Question

A ball is kicked with an initial velocity of 17.0 m/s in the horizontal direction and 16.0 m/s in the vertical direction. (Assume the ball is kicked from the ground.)

(a) At what speed (in m/s) does the ball hit the ground? _____________ m/s
(b) For how long (in s) does the ball remain in the air? __________ s
(c) What maximum height (in m) is attained by the ball? ___________m

Answer 1

The ball hits the ground at a speed of 22.8 m/s. It remains in the air for 3.27 seconds.
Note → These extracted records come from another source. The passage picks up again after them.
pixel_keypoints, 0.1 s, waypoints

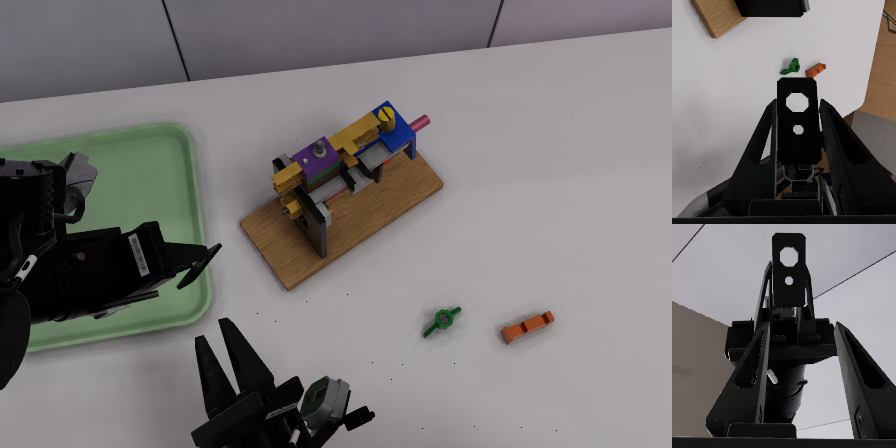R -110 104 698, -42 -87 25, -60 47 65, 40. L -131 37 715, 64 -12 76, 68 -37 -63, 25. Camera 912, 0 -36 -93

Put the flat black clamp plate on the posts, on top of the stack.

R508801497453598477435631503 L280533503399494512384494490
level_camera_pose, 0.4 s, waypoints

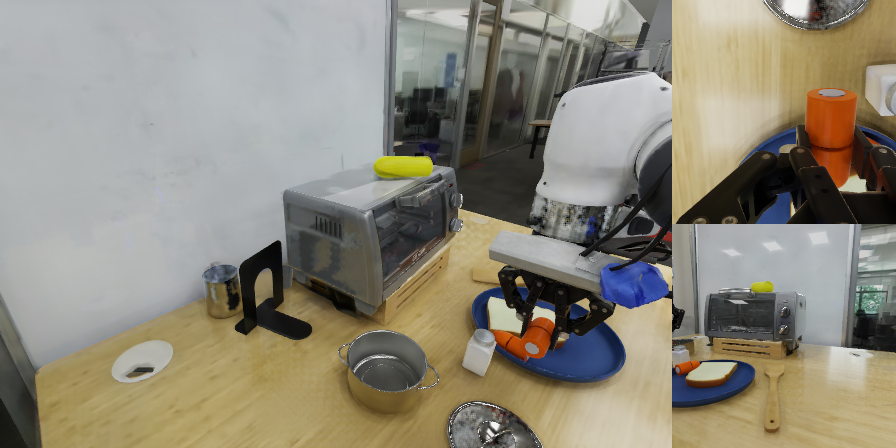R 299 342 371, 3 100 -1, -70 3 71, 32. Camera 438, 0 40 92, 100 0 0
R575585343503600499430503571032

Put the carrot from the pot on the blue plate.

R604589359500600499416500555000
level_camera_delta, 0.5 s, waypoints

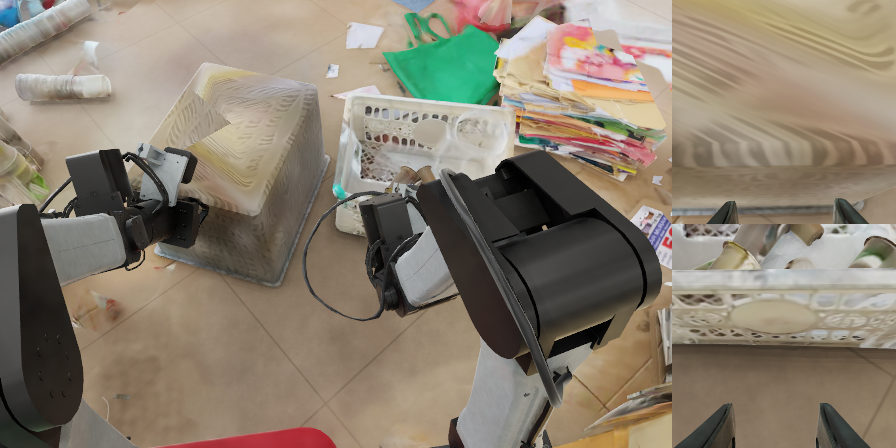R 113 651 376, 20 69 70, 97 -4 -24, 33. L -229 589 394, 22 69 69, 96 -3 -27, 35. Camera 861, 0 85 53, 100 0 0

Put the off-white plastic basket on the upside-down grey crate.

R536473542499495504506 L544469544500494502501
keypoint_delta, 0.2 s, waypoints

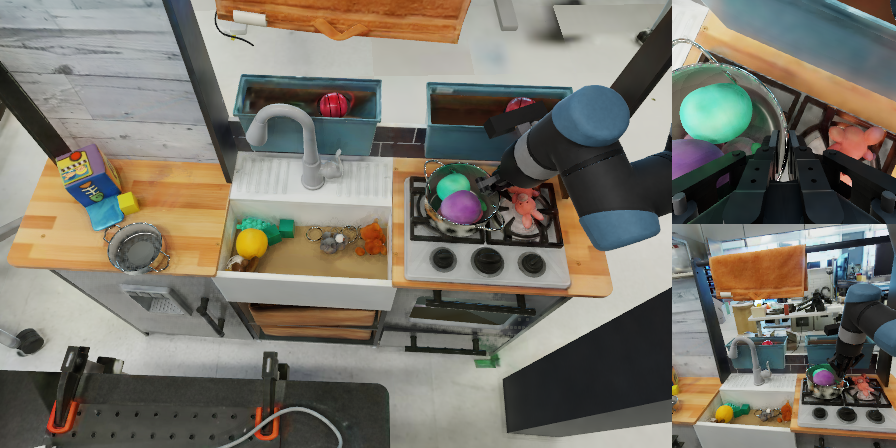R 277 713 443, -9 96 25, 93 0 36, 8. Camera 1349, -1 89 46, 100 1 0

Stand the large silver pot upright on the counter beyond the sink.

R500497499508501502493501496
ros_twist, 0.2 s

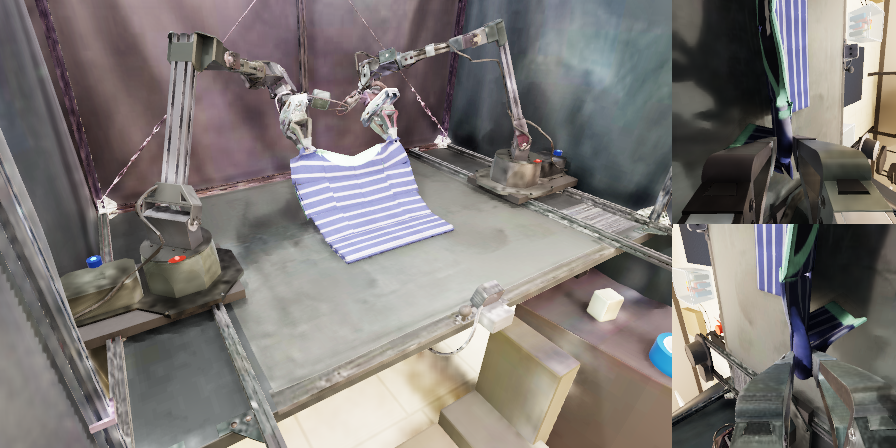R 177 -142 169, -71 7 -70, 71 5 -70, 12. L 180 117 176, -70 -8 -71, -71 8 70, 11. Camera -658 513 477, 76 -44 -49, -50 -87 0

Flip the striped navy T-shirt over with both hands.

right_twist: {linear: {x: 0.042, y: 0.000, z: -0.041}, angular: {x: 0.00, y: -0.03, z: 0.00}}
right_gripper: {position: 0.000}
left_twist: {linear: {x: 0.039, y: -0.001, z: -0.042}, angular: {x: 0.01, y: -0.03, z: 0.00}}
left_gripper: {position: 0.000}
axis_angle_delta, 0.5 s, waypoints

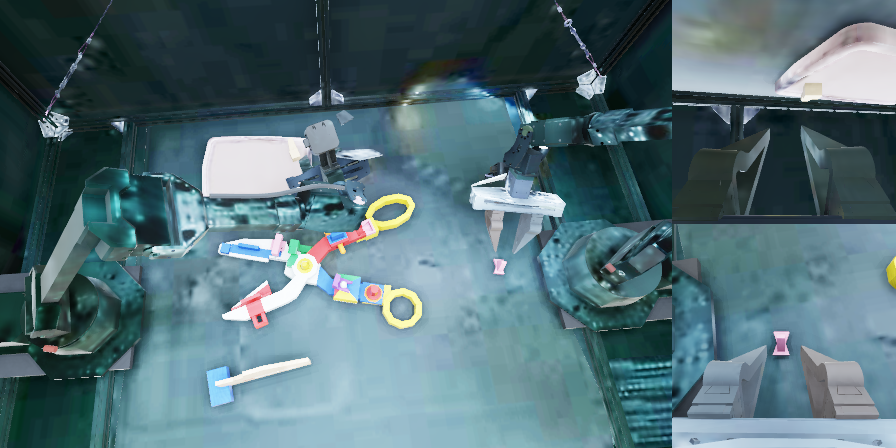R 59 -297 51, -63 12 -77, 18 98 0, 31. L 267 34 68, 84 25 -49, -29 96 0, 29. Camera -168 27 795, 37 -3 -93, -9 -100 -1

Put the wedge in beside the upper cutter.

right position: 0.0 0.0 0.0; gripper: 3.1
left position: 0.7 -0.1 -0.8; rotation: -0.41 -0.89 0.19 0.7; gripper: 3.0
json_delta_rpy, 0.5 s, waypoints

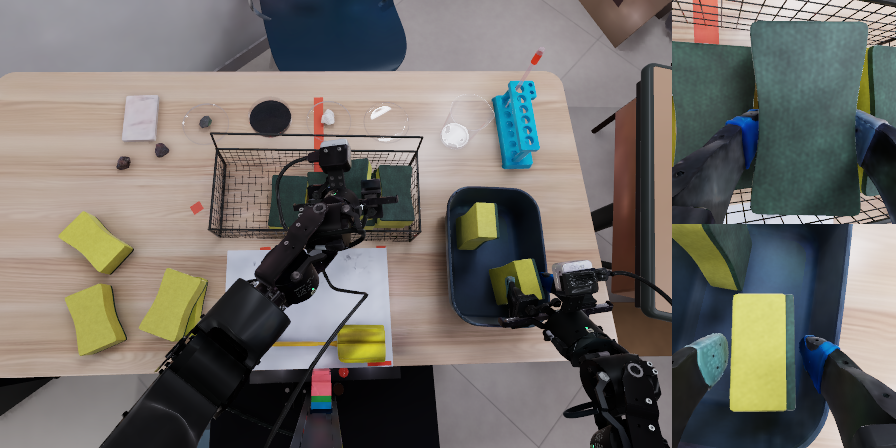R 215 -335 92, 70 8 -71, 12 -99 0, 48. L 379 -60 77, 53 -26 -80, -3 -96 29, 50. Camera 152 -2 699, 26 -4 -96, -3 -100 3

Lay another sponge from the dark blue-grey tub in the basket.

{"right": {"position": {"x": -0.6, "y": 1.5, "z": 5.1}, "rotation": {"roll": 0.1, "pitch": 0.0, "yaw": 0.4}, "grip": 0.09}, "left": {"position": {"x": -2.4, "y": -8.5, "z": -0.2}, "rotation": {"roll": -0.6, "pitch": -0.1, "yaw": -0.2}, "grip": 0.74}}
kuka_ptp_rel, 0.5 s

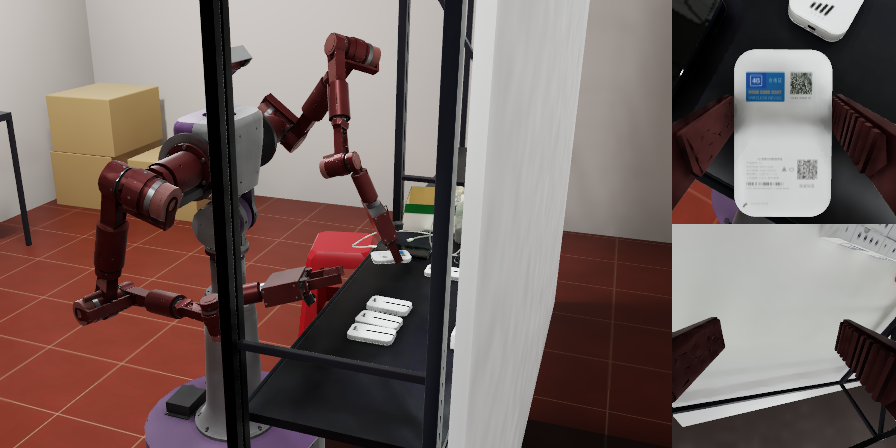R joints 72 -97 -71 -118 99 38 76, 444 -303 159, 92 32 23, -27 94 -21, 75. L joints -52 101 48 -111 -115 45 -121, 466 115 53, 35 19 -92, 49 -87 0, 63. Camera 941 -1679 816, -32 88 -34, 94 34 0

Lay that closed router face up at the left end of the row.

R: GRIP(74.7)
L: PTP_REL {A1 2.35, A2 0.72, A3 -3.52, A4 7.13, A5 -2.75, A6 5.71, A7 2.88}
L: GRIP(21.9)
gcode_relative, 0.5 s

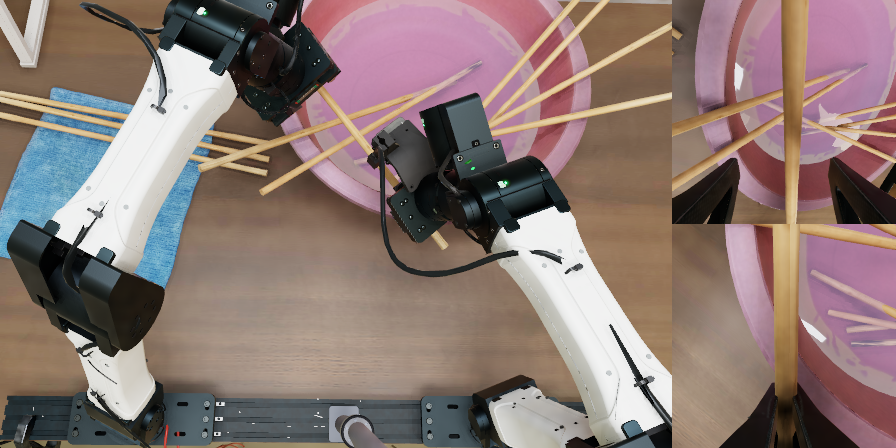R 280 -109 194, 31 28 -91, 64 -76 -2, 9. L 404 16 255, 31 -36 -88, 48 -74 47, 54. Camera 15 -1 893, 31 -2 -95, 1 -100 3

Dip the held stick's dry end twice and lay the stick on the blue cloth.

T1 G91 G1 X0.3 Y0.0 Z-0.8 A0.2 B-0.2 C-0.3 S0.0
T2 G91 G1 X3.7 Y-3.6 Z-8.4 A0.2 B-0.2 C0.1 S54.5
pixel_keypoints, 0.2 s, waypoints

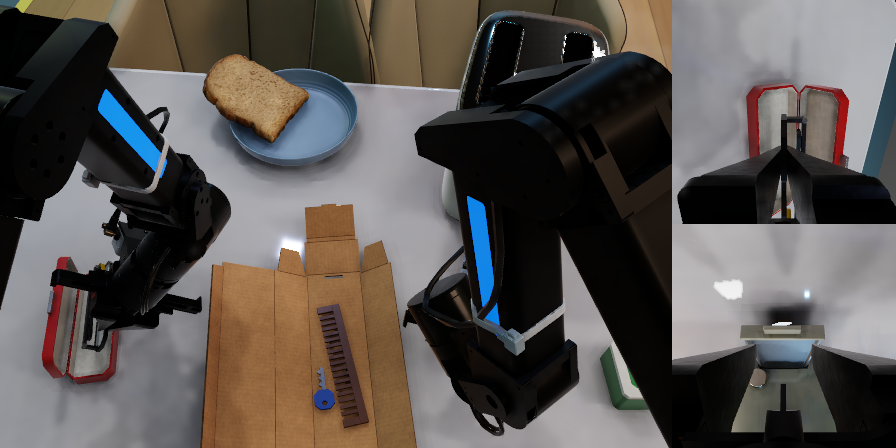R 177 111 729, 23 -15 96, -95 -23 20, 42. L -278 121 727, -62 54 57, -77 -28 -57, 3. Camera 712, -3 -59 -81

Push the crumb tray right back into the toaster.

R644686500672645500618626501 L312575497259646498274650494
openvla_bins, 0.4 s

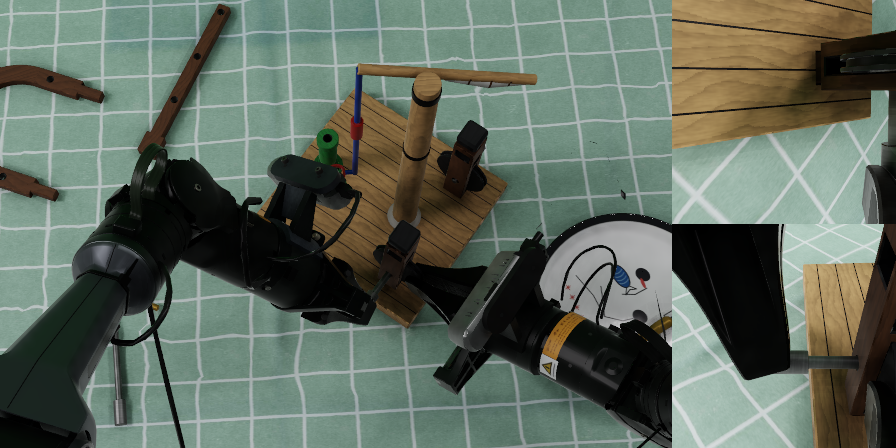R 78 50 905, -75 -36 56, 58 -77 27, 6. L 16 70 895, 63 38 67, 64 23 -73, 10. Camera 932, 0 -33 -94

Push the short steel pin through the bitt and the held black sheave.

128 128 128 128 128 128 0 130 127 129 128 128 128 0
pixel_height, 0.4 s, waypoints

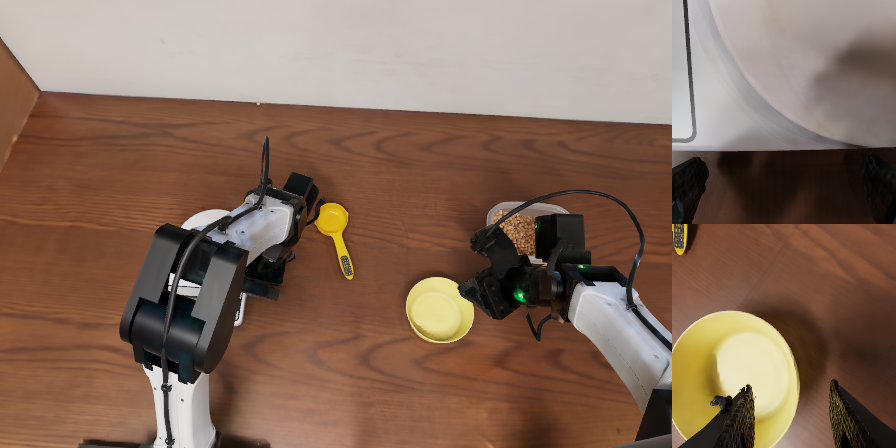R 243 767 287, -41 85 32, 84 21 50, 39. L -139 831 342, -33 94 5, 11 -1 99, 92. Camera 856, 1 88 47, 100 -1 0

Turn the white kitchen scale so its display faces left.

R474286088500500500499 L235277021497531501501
The maximum height attained by the ball is 52.5 meters.

Step-by-step explanation:

(a) To find the speed at which the ball hits the ground, we can use the fact that the horizontal and vertical motions of the ball are independent. The initial horizontal velocity remains constant throughout the motion, so it does not affect the speed at which the ball hits the ground. The vertical component of the motion is influenced by gravity, so we need to find the time it takes for the ball to reach the ground. We can use the vertical motion equation y = v0yt - (1/2)gt2 where y is the vertical displacement, v0y is the initial vertical velocity, t is the time, and g is the acceleration due to gravity. Since the ball is kicked from the ground, y will be zero and we can solve for t. Rearranging the equation to solve for t, we have t = sqrt(2y/g). Plugging in the values, t = sqrt(2*0/9.8) = 0 s. Therefore, the ball hits the ground instantaneously in the horizontal direction and with a vertical velocity of 16 m/s. The horizontal and vertical components of the velocity can be combined using the Pythagorean theorem to find the speed at which the ball hits the ground, which is sqrt((17.0 m/s)^2 + (16.0 m/s)^2) = 22.8 m/s.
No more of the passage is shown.